12.16.2007

Nonsense.

I appreciate the honesty, but some things I didn't need to know.

The brain is the most powerful sex organ.

Sometimes, I wish you'd get over yourself and suck it up.

I understand you, completely. I just wish I could convey it platonically.

I wish you wouldn't have told me how you once felt about her.

Why do you really think I'm going to Frostburg?

There's no subtle way to tell you what I need to.

Pornography is ruining our relationship.

Your jokes aren't that funny.

I still miss you, sometimes. And I'd like to get to know her, on better terms.

I hate being a "smart kid". I take the hard classes and screw up.

I'm an object, not a person.

This year meant nothing.

All men are created equal, but some are more equal than others.

I hate to ask for help, but I really need some.

You were my first choice; he was my second.

Jealousy is ruining our relationship.

I love my job.

I wish I was single.

I'm afraid.

I've gone too far to try to go back.

I'm too attached to let go.

I wish things would start to make sense.

The truth is ruining our relationship.

High school better not be the best years of my life.

Hearing you sing makes me happy. You sing beautifully. I wish you'd sing for me, just once.

You're a hypochondriac; calm down.

You should start doing what you say you'll do.. where do you think I learned it from?

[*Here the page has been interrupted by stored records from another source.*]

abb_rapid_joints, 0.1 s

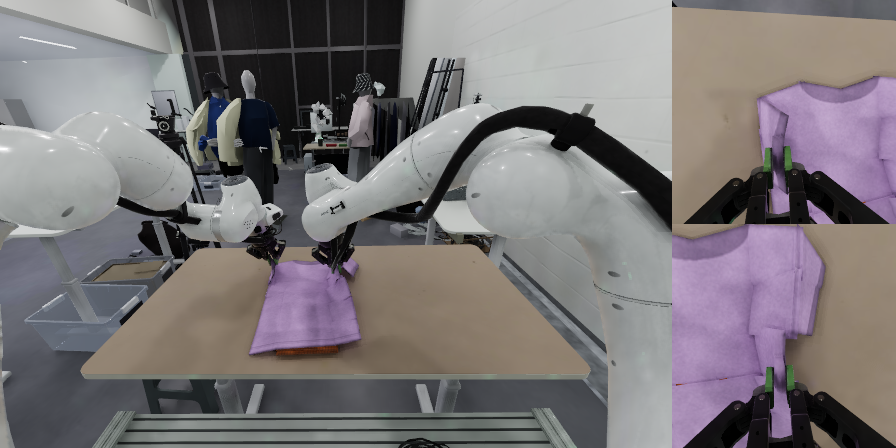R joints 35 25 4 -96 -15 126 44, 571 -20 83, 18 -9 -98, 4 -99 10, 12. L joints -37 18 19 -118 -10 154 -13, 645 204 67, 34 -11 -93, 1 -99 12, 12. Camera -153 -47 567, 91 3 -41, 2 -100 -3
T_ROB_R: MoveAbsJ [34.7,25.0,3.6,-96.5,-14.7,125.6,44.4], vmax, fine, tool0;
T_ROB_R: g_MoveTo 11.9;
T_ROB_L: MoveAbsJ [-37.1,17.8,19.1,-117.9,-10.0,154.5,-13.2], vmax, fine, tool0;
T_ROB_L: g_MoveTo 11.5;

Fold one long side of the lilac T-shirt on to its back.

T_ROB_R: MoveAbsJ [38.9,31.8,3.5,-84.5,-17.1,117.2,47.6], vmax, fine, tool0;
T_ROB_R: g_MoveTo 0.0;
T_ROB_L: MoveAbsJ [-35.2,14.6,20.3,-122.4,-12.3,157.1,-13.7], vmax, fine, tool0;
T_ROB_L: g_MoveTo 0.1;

Mass Communications degree = crummy office job.

Business degree = not my dream.

Things should be simpler.

I'm ruining our relationship.

.++.

"Will someone please call a surgeon who can crack my ribs and repair this broken heart that you're deserting for better company? I can't accept that it's over, and I will block the door like a goalie tending the net in the third quarter of a tied-game rivalry. So just say how to make it right, and I swear I'll do my best to comply. Tell me: am I right to think that there could be nothing better than making you my bride and slowly growing old together?"

"I feel must interject here; you're getting carried away feeling sorry for yourself with these revisions and gaps in history. So let me help you remember: I've made charts and graphs that should finally make it clear -- I've prepared a lecture on why I have to leave! -- so please back away and let me go."

"I can't, my darling, I love you so. Tell me: am I right to think that there could be nothing better than making you my bride and slowly growing old together?"

"Don't you feed me lines about some idealistic future; your heart won't heal right if you keep tearing out the sutures."

"I admit that I have made mistakes, and I swear I'll never wrong you again."

"You've got a lure I can't deny, but you've had your chance so say goodbye, say goodbye."